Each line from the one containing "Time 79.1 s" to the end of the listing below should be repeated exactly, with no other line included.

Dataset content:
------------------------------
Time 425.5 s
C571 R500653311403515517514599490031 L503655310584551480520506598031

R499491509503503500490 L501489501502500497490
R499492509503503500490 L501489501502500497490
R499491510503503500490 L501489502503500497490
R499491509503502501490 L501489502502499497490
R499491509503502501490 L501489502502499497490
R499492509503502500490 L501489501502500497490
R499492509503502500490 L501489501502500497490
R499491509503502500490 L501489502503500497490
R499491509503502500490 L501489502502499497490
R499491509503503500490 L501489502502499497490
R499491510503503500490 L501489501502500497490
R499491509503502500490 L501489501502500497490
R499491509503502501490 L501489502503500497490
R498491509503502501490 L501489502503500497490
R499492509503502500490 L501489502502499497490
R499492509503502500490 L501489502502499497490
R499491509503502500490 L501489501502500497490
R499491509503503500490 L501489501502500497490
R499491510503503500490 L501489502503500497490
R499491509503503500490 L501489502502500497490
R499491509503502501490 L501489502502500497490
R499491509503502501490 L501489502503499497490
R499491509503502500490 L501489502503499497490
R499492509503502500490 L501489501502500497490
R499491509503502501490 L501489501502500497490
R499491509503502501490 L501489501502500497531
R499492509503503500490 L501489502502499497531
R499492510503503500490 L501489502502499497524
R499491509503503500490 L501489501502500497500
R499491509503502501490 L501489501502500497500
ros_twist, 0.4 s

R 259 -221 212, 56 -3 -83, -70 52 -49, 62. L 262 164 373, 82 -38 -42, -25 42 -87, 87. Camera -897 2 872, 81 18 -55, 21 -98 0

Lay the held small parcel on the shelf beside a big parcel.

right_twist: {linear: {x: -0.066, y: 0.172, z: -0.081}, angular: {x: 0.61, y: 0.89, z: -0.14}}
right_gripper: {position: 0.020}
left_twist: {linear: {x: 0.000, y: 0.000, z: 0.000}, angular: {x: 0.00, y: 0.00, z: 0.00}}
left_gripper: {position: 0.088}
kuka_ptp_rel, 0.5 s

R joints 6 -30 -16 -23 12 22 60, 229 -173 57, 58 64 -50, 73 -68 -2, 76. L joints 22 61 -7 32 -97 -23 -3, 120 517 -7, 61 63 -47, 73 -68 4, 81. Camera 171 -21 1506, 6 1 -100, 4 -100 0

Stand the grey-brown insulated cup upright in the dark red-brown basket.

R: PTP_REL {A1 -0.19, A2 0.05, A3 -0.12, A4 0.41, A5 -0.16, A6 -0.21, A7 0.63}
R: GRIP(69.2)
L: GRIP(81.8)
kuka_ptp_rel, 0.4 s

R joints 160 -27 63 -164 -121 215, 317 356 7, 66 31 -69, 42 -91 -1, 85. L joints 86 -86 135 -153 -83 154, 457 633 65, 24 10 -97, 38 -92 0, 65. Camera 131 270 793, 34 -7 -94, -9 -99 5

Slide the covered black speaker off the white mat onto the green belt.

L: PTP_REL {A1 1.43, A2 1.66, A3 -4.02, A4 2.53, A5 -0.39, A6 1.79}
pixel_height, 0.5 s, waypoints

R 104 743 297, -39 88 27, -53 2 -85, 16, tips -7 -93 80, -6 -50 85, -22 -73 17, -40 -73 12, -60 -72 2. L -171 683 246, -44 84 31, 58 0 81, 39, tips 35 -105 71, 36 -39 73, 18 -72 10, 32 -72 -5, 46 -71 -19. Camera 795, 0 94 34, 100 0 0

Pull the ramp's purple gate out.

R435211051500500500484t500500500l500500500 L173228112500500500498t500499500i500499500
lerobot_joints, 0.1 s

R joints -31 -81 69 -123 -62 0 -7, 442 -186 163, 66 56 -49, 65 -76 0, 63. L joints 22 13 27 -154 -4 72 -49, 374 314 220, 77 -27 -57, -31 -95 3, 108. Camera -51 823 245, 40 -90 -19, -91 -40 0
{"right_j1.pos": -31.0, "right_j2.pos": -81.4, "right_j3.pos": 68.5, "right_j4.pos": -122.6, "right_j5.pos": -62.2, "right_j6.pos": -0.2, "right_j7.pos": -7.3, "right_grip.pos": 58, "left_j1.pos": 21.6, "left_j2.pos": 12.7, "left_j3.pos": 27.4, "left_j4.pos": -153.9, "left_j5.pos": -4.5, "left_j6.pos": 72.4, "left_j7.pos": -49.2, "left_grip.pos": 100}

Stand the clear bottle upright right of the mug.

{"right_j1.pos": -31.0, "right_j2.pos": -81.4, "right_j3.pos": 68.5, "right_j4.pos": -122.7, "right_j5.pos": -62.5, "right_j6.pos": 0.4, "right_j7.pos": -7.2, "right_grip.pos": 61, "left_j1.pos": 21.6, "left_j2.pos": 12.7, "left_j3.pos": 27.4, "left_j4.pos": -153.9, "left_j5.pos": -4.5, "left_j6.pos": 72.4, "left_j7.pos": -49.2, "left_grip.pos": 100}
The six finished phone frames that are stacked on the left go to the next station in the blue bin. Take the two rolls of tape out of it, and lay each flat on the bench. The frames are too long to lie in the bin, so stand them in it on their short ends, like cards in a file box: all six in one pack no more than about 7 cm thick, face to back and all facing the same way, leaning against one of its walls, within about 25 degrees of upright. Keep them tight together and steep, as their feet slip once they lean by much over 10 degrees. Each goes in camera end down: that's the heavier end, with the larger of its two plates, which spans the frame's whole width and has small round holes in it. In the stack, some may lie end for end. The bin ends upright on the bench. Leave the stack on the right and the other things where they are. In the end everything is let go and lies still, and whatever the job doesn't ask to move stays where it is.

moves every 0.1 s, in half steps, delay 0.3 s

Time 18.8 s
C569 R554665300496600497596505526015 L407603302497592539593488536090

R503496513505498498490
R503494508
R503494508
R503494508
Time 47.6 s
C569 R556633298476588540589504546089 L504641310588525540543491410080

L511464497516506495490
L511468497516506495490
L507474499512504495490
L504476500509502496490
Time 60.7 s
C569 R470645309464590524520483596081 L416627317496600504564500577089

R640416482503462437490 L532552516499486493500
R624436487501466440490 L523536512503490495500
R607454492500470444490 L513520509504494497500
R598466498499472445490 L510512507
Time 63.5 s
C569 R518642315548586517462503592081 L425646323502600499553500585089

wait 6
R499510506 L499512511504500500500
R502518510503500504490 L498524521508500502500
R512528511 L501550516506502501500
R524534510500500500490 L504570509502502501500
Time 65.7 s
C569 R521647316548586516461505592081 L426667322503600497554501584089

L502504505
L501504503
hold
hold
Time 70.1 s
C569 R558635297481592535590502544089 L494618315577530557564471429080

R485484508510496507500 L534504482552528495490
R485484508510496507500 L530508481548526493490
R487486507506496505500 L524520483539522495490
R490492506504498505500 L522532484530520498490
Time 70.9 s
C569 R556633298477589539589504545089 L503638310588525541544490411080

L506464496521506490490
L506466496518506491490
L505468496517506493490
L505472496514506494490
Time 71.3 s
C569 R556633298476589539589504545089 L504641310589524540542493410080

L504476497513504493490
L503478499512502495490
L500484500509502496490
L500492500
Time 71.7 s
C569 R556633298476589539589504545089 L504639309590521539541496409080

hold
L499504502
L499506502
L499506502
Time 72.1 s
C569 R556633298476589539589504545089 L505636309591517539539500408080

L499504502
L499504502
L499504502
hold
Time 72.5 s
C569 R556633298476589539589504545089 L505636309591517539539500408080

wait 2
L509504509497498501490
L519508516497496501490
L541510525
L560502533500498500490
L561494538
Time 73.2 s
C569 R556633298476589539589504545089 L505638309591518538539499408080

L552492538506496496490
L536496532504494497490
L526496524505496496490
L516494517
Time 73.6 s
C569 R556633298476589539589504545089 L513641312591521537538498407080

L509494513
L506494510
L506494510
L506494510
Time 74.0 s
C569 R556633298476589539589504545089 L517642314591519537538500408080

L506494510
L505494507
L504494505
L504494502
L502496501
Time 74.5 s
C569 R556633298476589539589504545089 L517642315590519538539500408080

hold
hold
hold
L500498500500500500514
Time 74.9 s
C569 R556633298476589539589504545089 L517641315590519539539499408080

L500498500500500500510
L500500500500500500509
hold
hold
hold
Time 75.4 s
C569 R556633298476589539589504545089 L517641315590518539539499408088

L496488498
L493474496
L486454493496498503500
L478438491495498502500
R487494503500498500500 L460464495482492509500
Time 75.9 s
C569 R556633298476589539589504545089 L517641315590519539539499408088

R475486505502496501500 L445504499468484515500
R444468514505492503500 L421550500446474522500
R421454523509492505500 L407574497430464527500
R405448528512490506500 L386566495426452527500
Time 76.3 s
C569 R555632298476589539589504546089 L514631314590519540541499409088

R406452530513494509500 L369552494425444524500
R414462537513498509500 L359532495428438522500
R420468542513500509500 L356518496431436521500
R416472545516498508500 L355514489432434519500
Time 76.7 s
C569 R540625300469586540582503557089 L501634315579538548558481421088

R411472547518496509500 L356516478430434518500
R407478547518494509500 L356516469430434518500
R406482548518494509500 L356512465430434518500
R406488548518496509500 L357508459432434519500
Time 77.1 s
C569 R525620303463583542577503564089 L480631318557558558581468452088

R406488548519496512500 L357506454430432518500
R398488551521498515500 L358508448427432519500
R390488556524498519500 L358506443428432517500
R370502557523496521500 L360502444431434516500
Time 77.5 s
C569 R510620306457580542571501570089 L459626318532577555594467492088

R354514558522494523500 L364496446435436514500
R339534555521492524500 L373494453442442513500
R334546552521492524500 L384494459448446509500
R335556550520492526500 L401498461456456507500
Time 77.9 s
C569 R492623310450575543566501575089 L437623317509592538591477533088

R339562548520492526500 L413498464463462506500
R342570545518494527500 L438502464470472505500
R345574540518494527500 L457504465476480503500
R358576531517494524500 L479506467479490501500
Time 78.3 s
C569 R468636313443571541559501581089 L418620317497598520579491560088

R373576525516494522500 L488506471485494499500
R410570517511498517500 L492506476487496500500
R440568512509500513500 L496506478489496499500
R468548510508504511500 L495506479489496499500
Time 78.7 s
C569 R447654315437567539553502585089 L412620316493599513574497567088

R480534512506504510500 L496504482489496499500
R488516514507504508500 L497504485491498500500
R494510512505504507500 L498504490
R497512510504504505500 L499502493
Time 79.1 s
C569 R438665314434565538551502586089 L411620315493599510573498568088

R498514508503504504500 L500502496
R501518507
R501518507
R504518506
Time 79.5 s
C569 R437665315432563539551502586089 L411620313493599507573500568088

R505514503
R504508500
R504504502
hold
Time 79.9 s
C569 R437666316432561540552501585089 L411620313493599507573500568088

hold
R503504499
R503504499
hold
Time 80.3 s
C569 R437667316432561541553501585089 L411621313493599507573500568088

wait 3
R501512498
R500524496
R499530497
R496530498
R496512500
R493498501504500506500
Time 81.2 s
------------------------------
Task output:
Time 79.1 s
C569 R438665314434565538551502586089 L411620315493599510573498568088

R498514508503504504500 L500502496
R501518507
R501518507
R504518506
Time 79.5 s
C569 R437665315432563539551502586089 L411620313493599507573500568088

R505514503
R504508500
R504504502
hold
Time 79.9 s
C569 R437666316432561540552501585089 L411620313493599507573500568088

hold
R503504499
R503504499
hold
Time 80.3 s
C569 R437667316432561541553501585089 L411621313493599507573500568088

wait 3
R501512498
R500524496
R499530497
R496530498
R496512500
R493498501504500506500
Time 81.2 s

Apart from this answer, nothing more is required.